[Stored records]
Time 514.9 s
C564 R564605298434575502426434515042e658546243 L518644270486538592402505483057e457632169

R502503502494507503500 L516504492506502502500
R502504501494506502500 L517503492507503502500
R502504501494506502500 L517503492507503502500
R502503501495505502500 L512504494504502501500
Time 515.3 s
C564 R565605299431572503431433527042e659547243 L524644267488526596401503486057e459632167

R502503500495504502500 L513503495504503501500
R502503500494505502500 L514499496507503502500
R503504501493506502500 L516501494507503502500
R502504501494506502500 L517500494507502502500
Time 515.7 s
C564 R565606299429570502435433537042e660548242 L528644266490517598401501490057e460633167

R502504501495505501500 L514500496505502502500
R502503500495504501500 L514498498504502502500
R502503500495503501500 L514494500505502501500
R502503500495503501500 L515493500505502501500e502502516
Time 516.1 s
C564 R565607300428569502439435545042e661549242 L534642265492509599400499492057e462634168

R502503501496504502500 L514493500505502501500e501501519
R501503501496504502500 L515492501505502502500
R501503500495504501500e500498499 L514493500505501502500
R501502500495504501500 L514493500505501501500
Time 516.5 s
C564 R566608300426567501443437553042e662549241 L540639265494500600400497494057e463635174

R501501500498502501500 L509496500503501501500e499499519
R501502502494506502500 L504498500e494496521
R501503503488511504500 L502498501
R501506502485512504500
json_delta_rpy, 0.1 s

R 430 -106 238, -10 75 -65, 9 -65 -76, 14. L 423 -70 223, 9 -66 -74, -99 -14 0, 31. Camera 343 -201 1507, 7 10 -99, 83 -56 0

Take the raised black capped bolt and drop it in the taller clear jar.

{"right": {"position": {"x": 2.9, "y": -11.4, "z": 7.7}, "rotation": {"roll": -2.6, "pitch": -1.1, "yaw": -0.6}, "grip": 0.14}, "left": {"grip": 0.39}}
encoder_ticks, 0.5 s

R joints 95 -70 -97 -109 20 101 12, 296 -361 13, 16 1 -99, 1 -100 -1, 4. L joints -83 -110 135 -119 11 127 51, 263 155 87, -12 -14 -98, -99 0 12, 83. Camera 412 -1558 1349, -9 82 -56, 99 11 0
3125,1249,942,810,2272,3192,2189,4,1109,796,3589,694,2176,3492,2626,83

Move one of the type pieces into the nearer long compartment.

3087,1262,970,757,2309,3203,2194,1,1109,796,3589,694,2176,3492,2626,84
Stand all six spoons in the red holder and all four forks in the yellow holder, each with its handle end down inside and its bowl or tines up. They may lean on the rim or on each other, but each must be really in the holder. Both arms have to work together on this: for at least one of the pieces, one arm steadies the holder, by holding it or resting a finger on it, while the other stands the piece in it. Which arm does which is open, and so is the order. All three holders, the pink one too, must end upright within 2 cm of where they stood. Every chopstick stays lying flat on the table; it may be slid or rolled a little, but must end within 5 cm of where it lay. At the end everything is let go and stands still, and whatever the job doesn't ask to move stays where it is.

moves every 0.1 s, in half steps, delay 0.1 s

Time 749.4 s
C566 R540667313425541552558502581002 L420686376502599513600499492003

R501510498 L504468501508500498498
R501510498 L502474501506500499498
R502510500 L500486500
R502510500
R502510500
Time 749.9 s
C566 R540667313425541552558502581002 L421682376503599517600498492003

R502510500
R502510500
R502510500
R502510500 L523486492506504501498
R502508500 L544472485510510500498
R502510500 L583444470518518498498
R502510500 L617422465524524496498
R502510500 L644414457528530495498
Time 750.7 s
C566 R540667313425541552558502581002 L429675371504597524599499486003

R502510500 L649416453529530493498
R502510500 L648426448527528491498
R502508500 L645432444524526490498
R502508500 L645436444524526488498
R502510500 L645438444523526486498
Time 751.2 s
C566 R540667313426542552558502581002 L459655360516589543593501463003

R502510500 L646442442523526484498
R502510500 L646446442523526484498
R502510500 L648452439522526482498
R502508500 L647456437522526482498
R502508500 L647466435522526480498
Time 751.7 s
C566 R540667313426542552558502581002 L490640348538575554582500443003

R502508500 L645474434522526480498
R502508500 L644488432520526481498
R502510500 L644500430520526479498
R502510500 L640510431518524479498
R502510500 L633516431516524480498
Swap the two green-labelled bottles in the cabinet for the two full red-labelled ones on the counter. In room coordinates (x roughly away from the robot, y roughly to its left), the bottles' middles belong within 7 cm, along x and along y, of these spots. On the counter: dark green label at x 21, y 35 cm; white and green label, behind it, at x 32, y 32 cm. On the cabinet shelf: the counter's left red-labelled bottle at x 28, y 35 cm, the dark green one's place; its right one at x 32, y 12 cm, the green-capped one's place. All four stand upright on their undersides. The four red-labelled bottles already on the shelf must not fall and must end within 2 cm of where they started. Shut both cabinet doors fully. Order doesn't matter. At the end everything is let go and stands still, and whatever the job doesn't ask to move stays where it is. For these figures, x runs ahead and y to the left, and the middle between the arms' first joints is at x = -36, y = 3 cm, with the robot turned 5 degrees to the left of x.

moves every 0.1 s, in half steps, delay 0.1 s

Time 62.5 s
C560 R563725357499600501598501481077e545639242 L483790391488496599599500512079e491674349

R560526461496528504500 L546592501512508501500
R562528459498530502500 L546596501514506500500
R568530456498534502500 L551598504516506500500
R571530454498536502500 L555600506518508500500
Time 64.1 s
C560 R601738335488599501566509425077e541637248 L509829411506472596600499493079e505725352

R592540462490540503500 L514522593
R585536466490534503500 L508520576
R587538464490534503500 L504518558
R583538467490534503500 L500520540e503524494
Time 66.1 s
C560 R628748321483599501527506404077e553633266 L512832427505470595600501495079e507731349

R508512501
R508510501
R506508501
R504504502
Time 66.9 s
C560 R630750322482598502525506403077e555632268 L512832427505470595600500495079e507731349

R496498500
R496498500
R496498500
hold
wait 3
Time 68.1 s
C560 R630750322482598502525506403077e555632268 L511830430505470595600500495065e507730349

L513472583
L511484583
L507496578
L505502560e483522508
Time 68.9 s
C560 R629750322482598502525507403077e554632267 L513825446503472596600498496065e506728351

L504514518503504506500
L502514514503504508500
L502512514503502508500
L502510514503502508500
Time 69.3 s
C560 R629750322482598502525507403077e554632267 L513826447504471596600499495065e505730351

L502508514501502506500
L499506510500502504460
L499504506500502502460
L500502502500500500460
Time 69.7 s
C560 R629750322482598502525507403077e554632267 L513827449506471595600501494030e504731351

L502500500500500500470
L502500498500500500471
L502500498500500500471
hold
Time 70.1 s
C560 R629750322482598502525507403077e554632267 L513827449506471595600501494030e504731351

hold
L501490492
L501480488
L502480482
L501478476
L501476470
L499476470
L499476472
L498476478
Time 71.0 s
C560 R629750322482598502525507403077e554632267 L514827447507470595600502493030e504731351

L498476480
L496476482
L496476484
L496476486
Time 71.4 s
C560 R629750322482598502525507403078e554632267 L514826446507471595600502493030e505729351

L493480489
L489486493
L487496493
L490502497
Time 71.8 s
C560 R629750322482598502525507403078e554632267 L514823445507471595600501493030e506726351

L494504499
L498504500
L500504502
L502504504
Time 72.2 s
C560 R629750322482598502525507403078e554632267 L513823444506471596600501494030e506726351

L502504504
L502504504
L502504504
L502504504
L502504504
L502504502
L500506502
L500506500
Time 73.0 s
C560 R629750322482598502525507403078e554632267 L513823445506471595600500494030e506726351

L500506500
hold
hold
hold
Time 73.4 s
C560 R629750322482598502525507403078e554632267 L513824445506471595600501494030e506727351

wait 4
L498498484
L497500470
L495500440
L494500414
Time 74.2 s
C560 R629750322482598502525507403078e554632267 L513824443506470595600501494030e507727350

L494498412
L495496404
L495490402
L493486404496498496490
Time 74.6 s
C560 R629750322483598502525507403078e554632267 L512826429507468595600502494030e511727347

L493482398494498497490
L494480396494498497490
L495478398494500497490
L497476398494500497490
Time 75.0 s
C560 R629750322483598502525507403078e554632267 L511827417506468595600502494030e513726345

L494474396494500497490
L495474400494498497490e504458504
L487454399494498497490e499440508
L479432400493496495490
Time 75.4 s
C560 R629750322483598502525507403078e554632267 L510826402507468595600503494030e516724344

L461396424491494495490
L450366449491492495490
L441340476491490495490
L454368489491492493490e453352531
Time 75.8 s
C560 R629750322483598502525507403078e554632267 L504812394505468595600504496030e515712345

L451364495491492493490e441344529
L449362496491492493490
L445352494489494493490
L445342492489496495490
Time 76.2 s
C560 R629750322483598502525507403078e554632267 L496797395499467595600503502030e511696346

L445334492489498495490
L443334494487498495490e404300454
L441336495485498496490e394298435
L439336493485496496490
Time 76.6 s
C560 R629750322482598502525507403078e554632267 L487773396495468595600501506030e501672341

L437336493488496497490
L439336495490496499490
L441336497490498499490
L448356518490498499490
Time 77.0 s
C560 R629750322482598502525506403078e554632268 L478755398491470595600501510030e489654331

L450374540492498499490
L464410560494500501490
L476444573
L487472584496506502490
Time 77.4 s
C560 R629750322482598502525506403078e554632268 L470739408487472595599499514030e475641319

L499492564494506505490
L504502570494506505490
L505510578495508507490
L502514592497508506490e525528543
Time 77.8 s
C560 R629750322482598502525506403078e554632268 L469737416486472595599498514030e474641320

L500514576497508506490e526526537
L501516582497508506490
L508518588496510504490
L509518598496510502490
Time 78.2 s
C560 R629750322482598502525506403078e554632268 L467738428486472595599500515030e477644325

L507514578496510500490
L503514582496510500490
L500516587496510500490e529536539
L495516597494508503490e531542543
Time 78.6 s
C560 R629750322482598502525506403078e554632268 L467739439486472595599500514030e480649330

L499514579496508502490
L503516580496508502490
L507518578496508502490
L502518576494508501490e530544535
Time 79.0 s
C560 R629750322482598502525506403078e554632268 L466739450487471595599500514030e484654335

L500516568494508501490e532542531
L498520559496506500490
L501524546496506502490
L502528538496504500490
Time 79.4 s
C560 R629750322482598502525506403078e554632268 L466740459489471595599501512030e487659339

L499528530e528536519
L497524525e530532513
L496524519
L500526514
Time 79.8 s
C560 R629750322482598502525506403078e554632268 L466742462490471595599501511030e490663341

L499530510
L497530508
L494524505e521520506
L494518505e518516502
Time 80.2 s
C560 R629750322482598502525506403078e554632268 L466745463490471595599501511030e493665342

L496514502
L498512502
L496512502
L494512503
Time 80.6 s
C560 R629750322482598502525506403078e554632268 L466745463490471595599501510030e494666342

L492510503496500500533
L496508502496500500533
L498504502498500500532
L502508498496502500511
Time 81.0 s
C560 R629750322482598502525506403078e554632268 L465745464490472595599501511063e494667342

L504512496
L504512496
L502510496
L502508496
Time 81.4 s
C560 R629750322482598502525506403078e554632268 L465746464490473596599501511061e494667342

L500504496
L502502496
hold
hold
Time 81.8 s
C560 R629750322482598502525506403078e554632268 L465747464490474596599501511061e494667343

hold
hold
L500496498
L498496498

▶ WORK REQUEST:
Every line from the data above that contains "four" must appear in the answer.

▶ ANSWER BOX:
Stand all six spoons in the red holder and all four forks in the yellow holder, each with its handle end down inside and its bowl or tines up. They may lean on the rim or on each other, but each must be really in the holder. Both arms have to work together on this: for at least one of the pieces, one arm steadies the holder, by holding it or resting a finger on it, while the other stands the piece in it. Which arm does which is open, and so is the order. All three holders, the pink one too, must end upright within 2 cm of where they stood. Every chopstick stays lying flat on the table; it may be slid or rolled a little, but must end within 5 cm of where it lay. At the end everything is let go and stands still, and whatever the job doesn't ask to move stays where it is.
Swap the two green-labelled bottles in the cabinet for the two full red-labelled ones on the counter. In room coordinates (x roughly away from the robot, y roughly to its left), the bottles' middles belong within 7 cm, along x and along y, of these spots. On the counter: dark green label at x 21, y 35 cm; white and green label, behind it, at x 32, y 32 cm. On the cabinet shelf: the counter's left red-labelled bottle at x 28, y 35 cm, the dark green one's place; its right one at x 32, y 12 cm, the green-capped one's place. All four stand upright on their undersides. The four red-labelled bottles already on the shelf must not fall and must end within 2 cm of where they started. Shut both cabinet doors fully. Order doesn't matter. At the end everything is let go and stands still, and whatever the job doesn't ask to move stays where it is. For these figures, x runs ahead and y to the left, and the middle between the arms' first joints is at x = -36, y = 3 cm, with the robot turned 5 degrees to the left of x.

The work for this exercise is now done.